Imidazolium salts are precursors to substances called "N-heterocyclic carbenes" (N-Heterocyclic Carbenes, NHC). A natural form of NHC is a B vitamin (or thiamine) that serves an important biological role. Deficiency of this vitamin has been linked to oxidative stress. While natural antioxidants such as epigallocatechin gallate (EGCG), which is an extract of green tea, are known for preventing or slowing down oxidation processes in the body, they have relatively low activity and break down in the body quite quickly.
The lead researcher clarifies: "Our studies with cells showed that these salts have stronger antioxidant properties than EGCG and at the same time have less toxicity. They significantly reduce the levels of harmful compounds in liver cells eleven percent more than EGCG. In addition, the preparation of these salts is simple and cheap. Therefore, they hold great promise as a new type of antioxidants capable of being used in biomedical applications."
In another study by the same team, the researchers successfully used these salts to develop a catalytic system for converting sugars into a substance called 5-hydroxymethylfurfural (HMF), a key compound used in biofuel chemistry and the oil industry.

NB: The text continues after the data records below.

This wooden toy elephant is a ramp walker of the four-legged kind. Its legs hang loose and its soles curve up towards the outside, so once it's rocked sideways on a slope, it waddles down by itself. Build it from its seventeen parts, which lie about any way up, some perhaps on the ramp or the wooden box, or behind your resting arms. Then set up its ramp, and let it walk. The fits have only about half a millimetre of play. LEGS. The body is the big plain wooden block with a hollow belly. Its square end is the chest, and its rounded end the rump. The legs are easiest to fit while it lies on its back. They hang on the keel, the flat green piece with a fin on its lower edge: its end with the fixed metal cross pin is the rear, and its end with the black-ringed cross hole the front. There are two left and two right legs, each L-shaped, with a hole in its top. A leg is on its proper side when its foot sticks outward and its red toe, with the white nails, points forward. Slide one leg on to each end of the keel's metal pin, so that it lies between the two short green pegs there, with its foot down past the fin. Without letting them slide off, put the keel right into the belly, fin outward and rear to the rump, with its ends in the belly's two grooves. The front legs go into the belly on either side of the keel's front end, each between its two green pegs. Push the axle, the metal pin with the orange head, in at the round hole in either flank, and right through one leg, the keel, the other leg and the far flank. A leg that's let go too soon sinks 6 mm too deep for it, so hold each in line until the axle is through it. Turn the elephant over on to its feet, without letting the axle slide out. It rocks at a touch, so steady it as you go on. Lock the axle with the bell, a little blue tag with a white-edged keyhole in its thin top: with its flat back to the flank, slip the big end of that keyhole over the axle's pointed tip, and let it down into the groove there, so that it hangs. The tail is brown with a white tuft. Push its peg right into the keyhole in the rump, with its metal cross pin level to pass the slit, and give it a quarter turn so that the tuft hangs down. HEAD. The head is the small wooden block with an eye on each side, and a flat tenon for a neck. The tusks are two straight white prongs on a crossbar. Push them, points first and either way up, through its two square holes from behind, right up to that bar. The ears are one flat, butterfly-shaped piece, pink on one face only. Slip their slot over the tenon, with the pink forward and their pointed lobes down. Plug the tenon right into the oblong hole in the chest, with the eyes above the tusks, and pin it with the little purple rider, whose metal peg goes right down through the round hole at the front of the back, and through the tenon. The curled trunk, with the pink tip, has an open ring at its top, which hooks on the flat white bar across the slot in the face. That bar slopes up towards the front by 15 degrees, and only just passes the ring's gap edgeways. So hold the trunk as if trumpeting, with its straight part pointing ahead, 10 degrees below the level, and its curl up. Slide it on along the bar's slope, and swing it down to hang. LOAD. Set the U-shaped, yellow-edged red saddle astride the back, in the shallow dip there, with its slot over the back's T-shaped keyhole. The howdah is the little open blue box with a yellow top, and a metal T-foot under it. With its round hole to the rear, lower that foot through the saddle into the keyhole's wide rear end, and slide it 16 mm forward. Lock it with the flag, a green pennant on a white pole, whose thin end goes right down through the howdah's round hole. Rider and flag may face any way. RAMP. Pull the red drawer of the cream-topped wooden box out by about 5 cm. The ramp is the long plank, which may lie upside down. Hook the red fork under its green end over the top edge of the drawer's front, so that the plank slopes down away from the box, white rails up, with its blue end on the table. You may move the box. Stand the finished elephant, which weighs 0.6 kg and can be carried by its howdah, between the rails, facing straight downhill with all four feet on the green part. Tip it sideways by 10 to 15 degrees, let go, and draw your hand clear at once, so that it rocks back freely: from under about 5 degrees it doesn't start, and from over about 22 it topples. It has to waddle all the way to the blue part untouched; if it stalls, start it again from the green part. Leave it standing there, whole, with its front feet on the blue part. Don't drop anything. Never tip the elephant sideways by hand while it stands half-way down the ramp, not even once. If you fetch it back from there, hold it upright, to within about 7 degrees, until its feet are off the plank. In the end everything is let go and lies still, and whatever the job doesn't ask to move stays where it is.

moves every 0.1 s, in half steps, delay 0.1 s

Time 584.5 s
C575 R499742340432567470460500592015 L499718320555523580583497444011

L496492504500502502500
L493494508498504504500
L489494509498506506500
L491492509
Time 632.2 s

The depletion of fossil fuel reserves and the effects of global warming have made the search for alternative, renewable and durable energy sources a global and fatal concern. Today, biofuels are the only available durable source of liquid fuel, but a lack of efficient methods for converting sugars into chemical compounds used in biofuel production is hindering the replacement of fuel reserves by biomass (the total amount of living organisms in a given area).
The substance HMF and its derivatives converted in positions 2 and 5 of the furan can replace primary petroleum-based chemical building blocks, and several catalysts are known that are active in the conversion of sugars to obtain this substance.
However, most of them also lead to side reactions that produce unwanted byproducts, turning the HMF into an acid. Therefore, the use of these catalysts was often limited to simple sugar raw materials, such as fructose. They were unable to efficiently convert glucose, a more common and stable source of sugar.
Using the imidazolium salts as a starting point, the researchers developed NHC-based metal conjugates as catalysts for converting sugars into HMF. These offer a high degree of flexibility as the catalytic activity is controlled through specific modification of the properties of the NHC material. The researchers were able to obtain the substance HMF easily as the only product. The new catalytic system achieved the highest reported efficiency of obtaining HMF, to date, for both fructose as the starting material and glucose. The researcher clarifies, "Our survivals in obtaining the substance HMF were ninety-six percent for fructose and eighty-one percent for glucose. Since both the catalyst and the ionic liquid are recyclable, our technology is more environmentally friendly and could potentially lead to cost savings in biofuel production processes."
Adds one of the researchers, "We are excited by the enormous potential inherent in these innovative compounds regarding their impact on the fields of medicine and energy substitutes. Our discovery opens avenues for more effective treatments for various degenerative diseases, as well as for the preparation of biofuels, and thus we help alleviate some of the pressing concerns facing the global community."